Он дал себе клятву, что все спокойно обдумает, выбросит из головы глупые подозрения и обязательно докопается до истинных причин внезапного истерического состояния своей жены. К сожалению, все эти клятвы были такими же тщетными, как и его попытки получить ответ от Беллилии — ни жесткий, ни умоляющий тон не помогли. Почему она так настаивала бежать отсюда? Почему она боится Бена Чейни? Он принесет нам несчастье. Господи, за что и почему? Именно этого он хочет: навредить нам и разрушить нашу жизнь. Если это так, если Бен, как утверждает Беллилия, настроен против них, почему она не проявляла никаких признаков вражды к нему до сегодняшнего дня? Может, он захотел стать… или — не приведи Господь такого предательства — уже был любовником Беллилии? Не пытался ли он уговорить ее бросить мужа и бежать с ним, а когда Беллилия отказала ему, пригрозил разоблачить ее неверность?
Чарли не мог в это поверить. Мысль о таком предательстве была явно плодом больного воображения, дурным плодом, выращенным на почве подозрительности, страха и отсутствия самоуважения. В доме Чарли не было места для такого предательства. Неверность никогда не проживала в старом доме Филбриков и никогда бы не могла там проживать. Потолки бы сгнили, в стенах появились бы дыры, а пол потерял бы свою твердость и устойчивость.
Чарли испытывал душевные муки, да и физическую боль в пояснице. Эмоции прошедшего дня были слишком жестоки для человека, который только что встал, можно сказать, с больничной койки. Чтобы не тревожить Беллилию, он переоделся в ванной, тихо подошел к кровати и осторожно опустился на матрас. Она не пошевелилась. Через несколько минут Чарли тоже крепко спал.
Комната была освещена ночником Беллилии, и Чарли оставил его включенным. Но проснулся он в кромешной тьме. В первый момент он даже не удивился: все время, пока он болел и спал один в комнате, света по ночам не было. Но когда он сообразил, что на дворе опять бушует буря, что река снова пришла в ярость, а у ветра все сильней разгораются страсти, его вдруг поразила окружающая темнота, и он тут же решил, что ослеп. Протянув руку к своей лампе, он на ощупь нашел выключатель и повернул его. Комната оставалась такой же темной.
В страшном кошмаре он не мог ни двинуться, ни крикнуть. Голос у него пропал. А когда он протянул дрожащую руку к жене, то не мог найти ее в постели.
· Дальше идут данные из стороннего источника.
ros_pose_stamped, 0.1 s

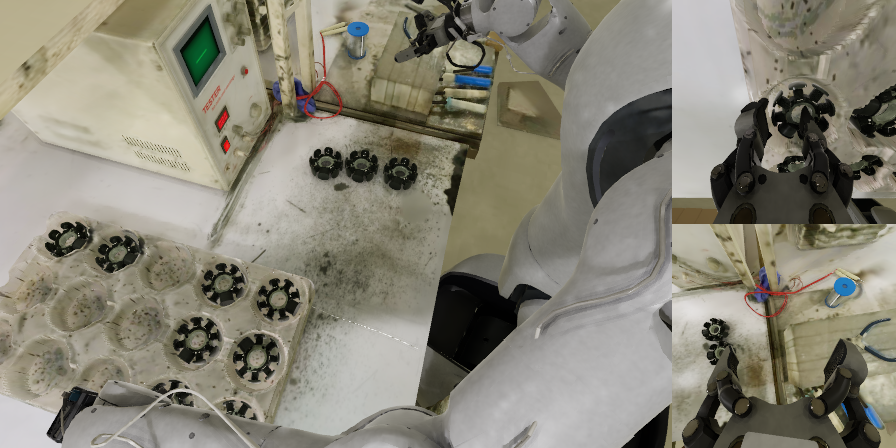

На подкашивающихся ногах он пробрался в бесконечной, сплошной темноте к выключателю на стенке у двери. Нащупав его, он услышал щелчок и ожидал, что зажжется свет. Но темнота не исчезла. Ему стало плохо. Голова кружилась, он еле держался на ногах, в памяти всплывали мельчайшие детали тех ощущений, которые он испытывал перед тем, как потерял сознание, и ему показалось, что он вот-вот снова его потеряет. А пока он все-таки успел нащупать на камине спичечную коробку и зажег спичку. Маленькое желтое пламя прорезало темноту. Дрожащие руки Чарли нашли свечу, и желтый огонек прикоснулся к фитилю. Первые лучи мигающего света озарили висящий над камином портрет его матери в золоченой раме. И к нему сразу же вернулось здравомыслие, он снова стал самим собой — логически мыслящим человеком. Он понял: буря порвала электропровода, и всем его болезненным фантазиям можно найти такое же разумное объяснение. Он проклинал себя за то, что позволил своему разуму заразиться вирусом страха, и был уверен, что Беллилия спокойно спит на своей половине кровати.
Но ее там не оказалось. Ее не было и в той комнате, куда она уходила спать во время болезни Чарли. Ее вообще не было нигде на втором этаже, а когда он со свечой в руке спустился вниз и стал звать ее, никакого ответа не получил. Он обошел весь дом, осмотрел каждую комнату, но от Беллилии остались только платья, висящие в гардеробе, медные кастрюльки, разная кухонная утварь, которую она специально для себя покупала, остался запах ее духов и кремов, остались занавески, покрывала, мебель и ее гиацинты в синем горшочке.